La experiencia en San Jerónimo de Cachí busca precisamente atender esta brecha mediante la creación de espacios participativos donde las personas con discapacidad puedan expresar sus experiencias, identificar obstáculos en el acceso al agua potable y proponer soluciones desde su realidad cotidiana. Este enfoque permite pasar de una lógica institucional cerrada a un modelo de construcción colectiva.

El valor de esta articulación radica en que cada actor aporta desde su competencia: la rectoría técnica del Ministerio de Salud, la gestión comunitaria de la ASADA y el enfoque de derechos humanos e inclusión de la sociedad civil. No obstante, el verdadero reto no es solo generar espacios de diálogo, sino asegurar que los acuerdos alcanzados tengan seguimiento, implementación y evaluación.

En Costa Rica, la coexistencia de múltiples actores en la gestión de servicios públicos no es una debilidad en sí misma. El desafío es lograr que esa diversidad institucional se traduzca en acciones coordinadas y con impacto real. La inclusión de personas con discapacidad en estos procesos no debe entenderse como un acto simbólico, sino como un requisito para mejorar la calidad y legitimidad de las decisiones públicas (artículo 13 de dicha normativa).
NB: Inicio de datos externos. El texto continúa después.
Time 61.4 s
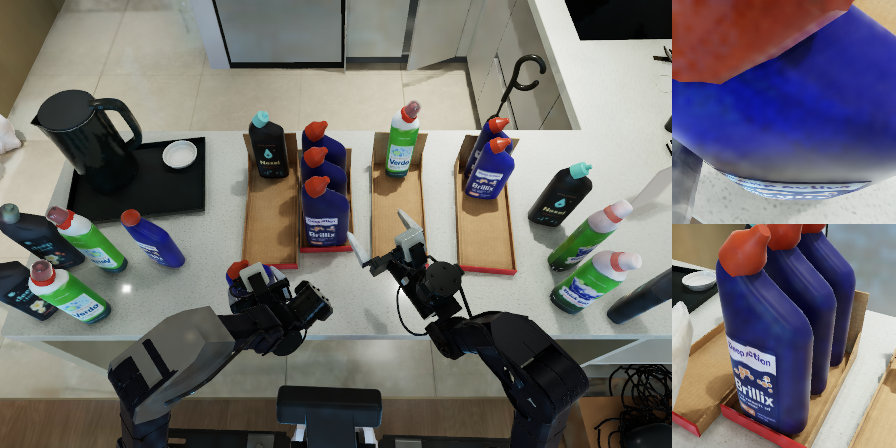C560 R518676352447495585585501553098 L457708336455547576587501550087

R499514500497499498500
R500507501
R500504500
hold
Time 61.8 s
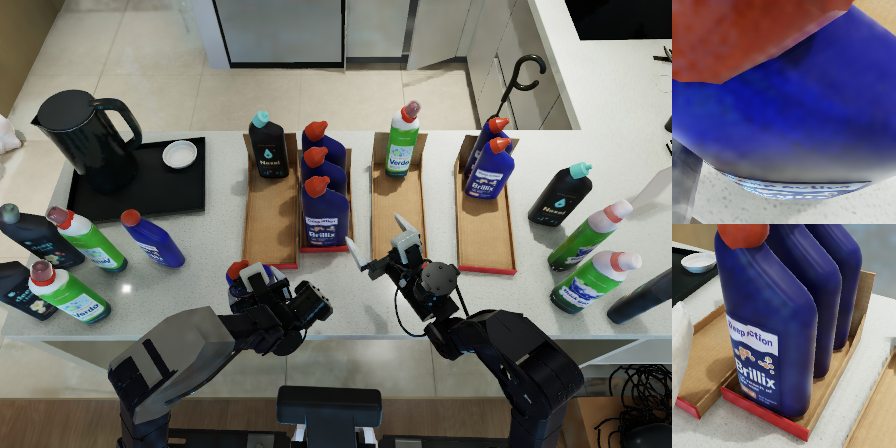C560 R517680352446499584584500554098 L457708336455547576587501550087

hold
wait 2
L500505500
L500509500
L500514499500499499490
Experiencias como esta demuestran que la gestión del agua puede convertirse en un espacio de innovación social cuando se incorpora una perspectiva inclusiva. Integrar la diversidad social en la toma de decisiones no solo fortalece la gobernanza local, sino que también contribuye a una democracia más participativa.

El reto que se plantea en esta comunidad es replicable a nivel nacional: pasar de la coordinación formal entre instituciones a una colaboración efectiva que garantice la participación de todas las personas. En esa transición no solo está en juego la eficiencia de los servicios públicos, sino también el cumplimiento de derechos fundamentales.